On the other hand, Northwest Minnesota is witness to an aging population. As the baby boomers begin to enter their 60s, the average age in the labor force has shifted upward, and the number of retirees is projected to increase. The American Trucking Association, which represents the big trucking carriers, stated in November 2012, that 'the need for drivers is acute' and that 'long-term trends could cause the shortage [in truck drivers] to explode in the next decade,' mainly from retirement and turnover. Over the next decade, the net gain in hires for heavy and tractor-trailer truck drivers in Northwest Minnesota is projected to be around 1,165, for a 27 percent growth. Another 860 replacement hires are projected to cover for retirements and turnover (Table 5).

Table 5
Northwest MN Employment Outlook: Heavy and Tractor-Trailer Truck Drivers
Occupation 2010 Estimated Employment 2020 Estimated Employment Percent Change Total Change Replacement Hires Total Hires
Total, All Occupations 251,220 287,455 14.4% 36,235 59,430 96,750
Transportation and Material Moving Occupations 15,834 18,521 17.0% 2,687 3,710 6,410
Heavy and Tractor-Trailer Truck Drivers 4,296 5,461 27.1% 1,165 860 2,020
Source: DEED Employment Outlook Program

Filling the Demand

All signs point to an increasing need for truck drivers in Northwest Minnesota. Truck driving is highly concentrated in certain regions of the area, the growing economy will put increased pressure on the need for Truck Transportation, and the aging workforce will result in a renewed need for drivers as current drivers retire or leave the occupation. Unfortunately, the demand for drivers is not being currently met. Factors contributing to this phenomenon include the type of work and compensation. Truck drivers many times sacrifice days if not weeks on the road, often living from the truck itself. This poses serious complications for those individuals with spouses and children. Not surprisingly, more than 85 percent of truck drivers within Northwest Minnesota are male. On top of this, wages for truck drivers have lagged behind inflation. Accounting for inflation, the median hourly wage for heavy-truck drivers in Minnesota fell from $18.22 to $17.00 between 2007 and 2012.

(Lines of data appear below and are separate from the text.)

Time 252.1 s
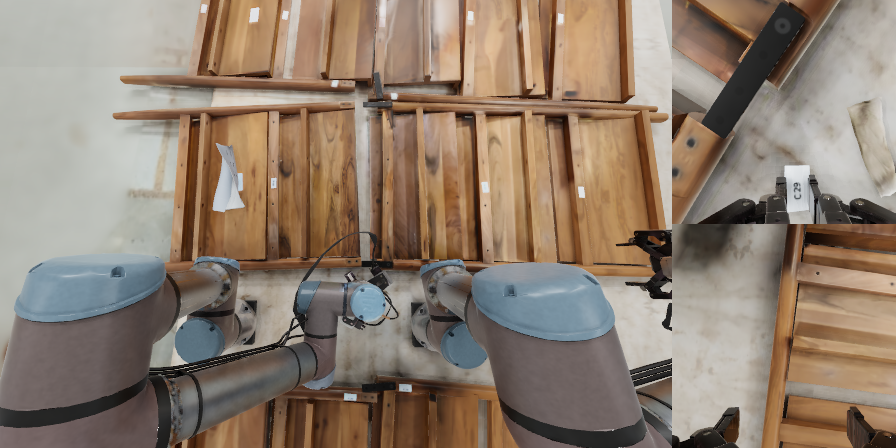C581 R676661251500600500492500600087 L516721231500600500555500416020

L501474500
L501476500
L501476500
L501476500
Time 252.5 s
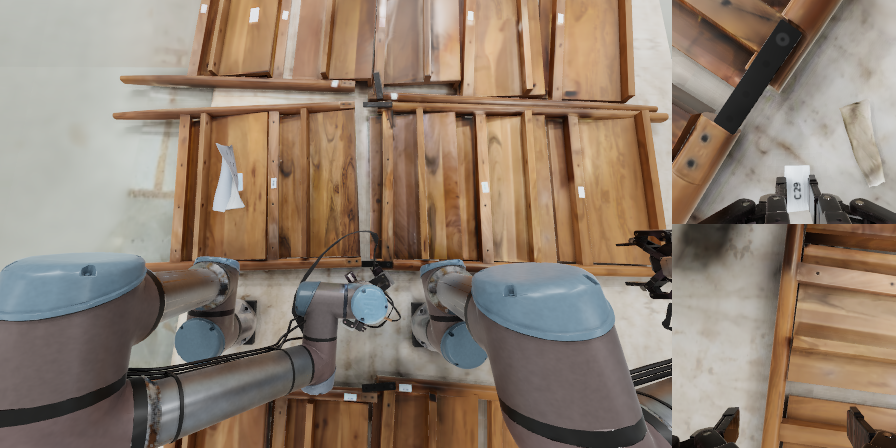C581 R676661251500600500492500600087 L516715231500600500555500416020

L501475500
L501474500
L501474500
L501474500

Despite these barriers, however, the outlook for truck driving in Northwest Minnesota remains strong, especially in EDR 4. As long as the economy continues to grow, the demand for trucking will grow as well. For students and job seekers interested in trucking driving, a high school diploma or equivalent is required. Once short-term on-the-job training is complete, drivers will be able to hit the road with a career that shows much promise for the future.